Manuella Peixoto foi para UFRJ: "Falta prioridade. A gente vê a Educação cada vez mais sucateada"
Entrar em uma universidade pública é o sonho de consumo de praticamente todos os estudantes que cursam o último ano do Ensino Médio. Passar no vestibular é considerada a coroação de muito esforço e de horas em sala de aula e com a cara nos livros. No entanto, para os alunos da Universidade do Estado do Rio de Janeiro (Uerj), a maratona está com gosto amargo, por causa de uma crise sem precedentes na conceituada instituição de ensino e pesquisa.
As constantes greves por falta de pagamento nos salários dos professores e funcionários e a precariedade na estrutura decepcionam os jovens de Cabo Frio que tanto lutaram por uma vaga e agora estão com futuro incerto. Há alguns dias, a reitoria da instituição anunciou que as aulas estão suspensas até o fim do ano letivo de 2017.
– Insegurança, estresse, ansiedade. Sou apaixonada pela universidade, mas essa instabilidade acaba com meu psicológico. Eu me sinto atrasada, impossibilitada de trabalhar e sem ideia do dia que irei me formar. Eu estou perdida. Não sei se mudo de universidade ou se fico, pois eu me mudando parece que abandonei o barco, que fugi da luta – desabafa Juliana Bigonha, 23, cabofriense do Jardim Flamboyant, que está no terceiro período de Odontologia.
O lamento da jovem, ela garante, não se traduz em arrependimento por ter ingressado na universidade. Brenow Freitas, 22, também diz que não voltaria atrás na decisão de entrar para a instituição, mas não se mostra otimista por uma solução de curto prazo. O rapaz se preocupa com a situação dos bolsistas e de funcionários terceirizados.
– Eu tenho uma vida até tranquila, mas e quem depende das bolsas fornecidas pela faculdade? Ou simplesmente necessitam do bandejão para se alimentar? Fora os terceirizados, sem receber há meses, que já ouvi que passam fome. Acho que a instituição vai passar por isso, mas só no próximo governo, pois foi o atual que afundou o Rio na crise – diz Brenow, que é do Foguete e cursa Engenharia Cartográfica.
Já Manuella Peixoto, 19, pouco esperou para mudar de rumo. A estudante logo pediu transferência para o curso de Direito na UFRJ. Ela se disse desapontada depois de todo o esforço, incluindo as mais de dez horas diárias de estudo no ano passado. Consciente, a jovem culpa o Governo do Estado pela situação.

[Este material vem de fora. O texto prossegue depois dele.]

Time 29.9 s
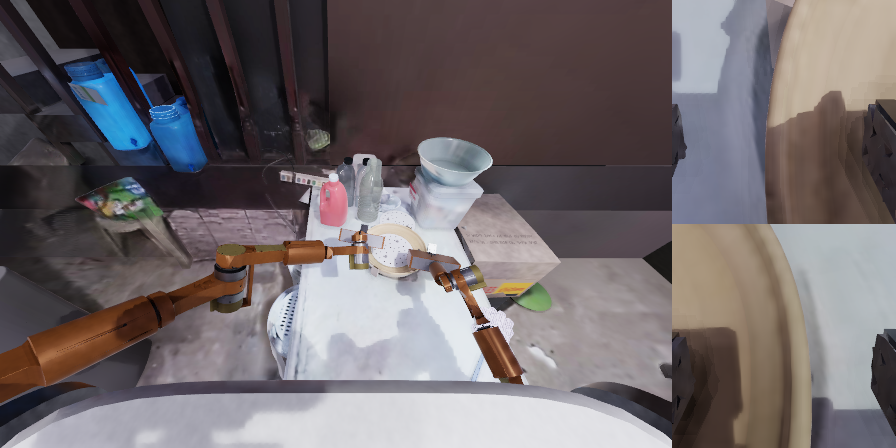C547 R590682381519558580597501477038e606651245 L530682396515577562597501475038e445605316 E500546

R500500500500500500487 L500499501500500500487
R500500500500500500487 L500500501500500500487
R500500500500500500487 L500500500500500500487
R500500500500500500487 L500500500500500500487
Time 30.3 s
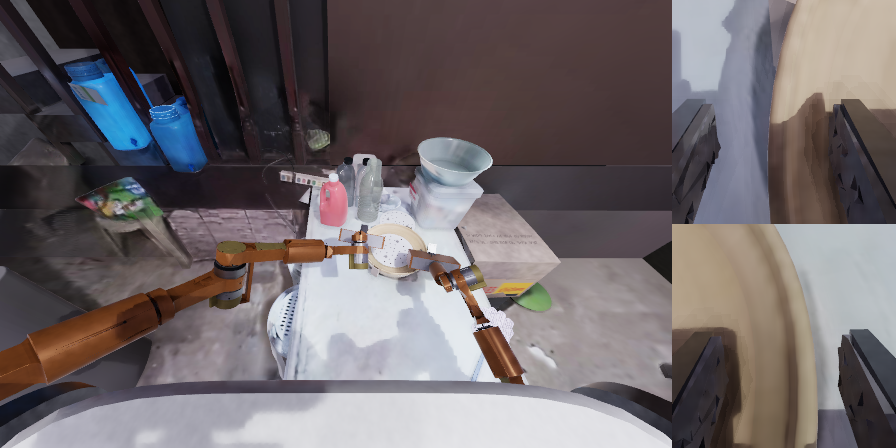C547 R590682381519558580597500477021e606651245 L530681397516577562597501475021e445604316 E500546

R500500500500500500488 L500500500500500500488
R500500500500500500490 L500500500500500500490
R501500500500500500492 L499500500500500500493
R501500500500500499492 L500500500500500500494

– Falta prioridade. A gente vê o governo dando isenções para empresas e a Educação cada vez mais sucateada. Muitas pesquisas estão sendo levadas para o exterior por falta de aparelhamento. Para mim, além de falta de prioridade, é uma falta de visão. De tudo o que se podia cortar, a Educação é o menos apropriado. Afundamos ainda mais na crise por não produzir conhecimento – raciocina.
Professor de História do Invest e do Instituto Santa Rosa, Melch Gomez prepara alunos para o vestibular e concorda com Manuella.
– O desmantelo é cristalino e eu acredito que já passou da hora da gente se levantar e cobrar do governo do estado uma posição quanto a esta agonia. A Uerj com suas portas fechadas, decididamente, compromete o desenvolvimento dentro do nosso estado – avalia.
Entretanto, apesar de todos os problemas, há quem não abra mão dos objetivos. No caso de Clara Branco, 18, cursar uma das melhores faculdades de Medicina do país. Após tirar conceito ‘A’ na primeira etapa, a moça prepara-se para a segunda fase, em dezembro. E para tudo o que mais vier.
– Eu me entristeço muito por ver colegas que passaram e ainda não tiveram aula. Mas tenho esperança num ensino público de qualidade. Quero entrar e lutar junto – planeja.
Em resposta à reportagem, a Secretaria Estadual de Ciência, Tecnologia e Desenvolvimento Social disse que “reconhece a importância da Uerj e tem concentrado esforços na busca de soluções para superar o atual quadro de dificuldades da instituição”. Segundo a pasta, o secretário Gustavo Tutuca irá se reunir em breve com a reitoria da Uerj para entender todos os passivos e custeios. Por fim, a secretaria disse que Governo do Estado aposta no acordo de recuperação fiscal com o Governo Federal para normalizar os serviços até outubro.